Are there any plants that plat a role in region?

Like any plant certain cultures worship?

2 Answers

  • 4 weeks ago

    Medicinal plants play vital roles in disease prevention and their ... A medicinal plant is any plant which, in one or more of its organs, contains ...

  • Anonymous
    1 month ago

    Cannabis legend and consumption are fundamental aspects of many of the worlds great religions

    Shintoism—Cannabis was used for the binding together of married couples, to drive away evil spirits, and was thought to create laughter and happiness in marriage.
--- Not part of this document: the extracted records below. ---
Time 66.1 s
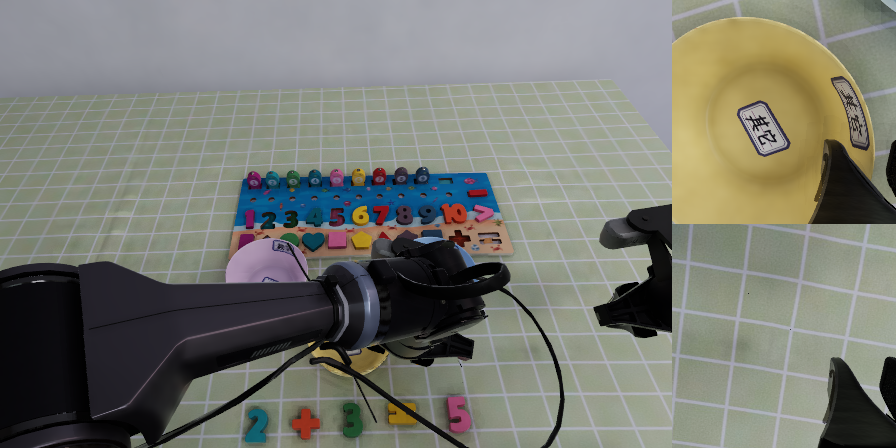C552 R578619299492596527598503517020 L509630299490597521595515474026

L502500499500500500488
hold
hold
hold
    Hinduism—The god Shiva is said “to have brought cannabis from the Himalayas for human enjoyment and enlightenment.” The Sadhu Priests travel throughout India and the world sharing chillum pipes filled with cannabis, sometimes blended together with other substances. In the Bhagavadgita, Krishna states, “I am the healing herb” while the Bhagarat-purana fifth Canto describes hashish in explicitly sexual terms.

    Buddhism—From the fifth century BC on ritually used cannabis; initiation rates and mystical experiences were common in many Chinese Buddhist seconds. Some Tibetan Bud-dhists and lamas consider cannabis there most all the plant. Many Buddhist traditions, writing, and beliefs indicate that”Siddhartha” (the Buddha) himself, Used and ate nothing but hemp and its seeds for 6 years prior to announcing his truths and becoming the Buddha. 

    Regarding the Zoroastrians it is widely believed by many Christian scholars that the three magi or Wise Men who attended the birth of Christ were cult references to the Zoroastrians. The Zoroastrian religion was based on the entire cannabis plant, chief religious sacrament of its priests and its most important medicine, as well as lighting or fire oils in their secular world. The word magic is generally considered derived from the Zoroastrians—Magi. 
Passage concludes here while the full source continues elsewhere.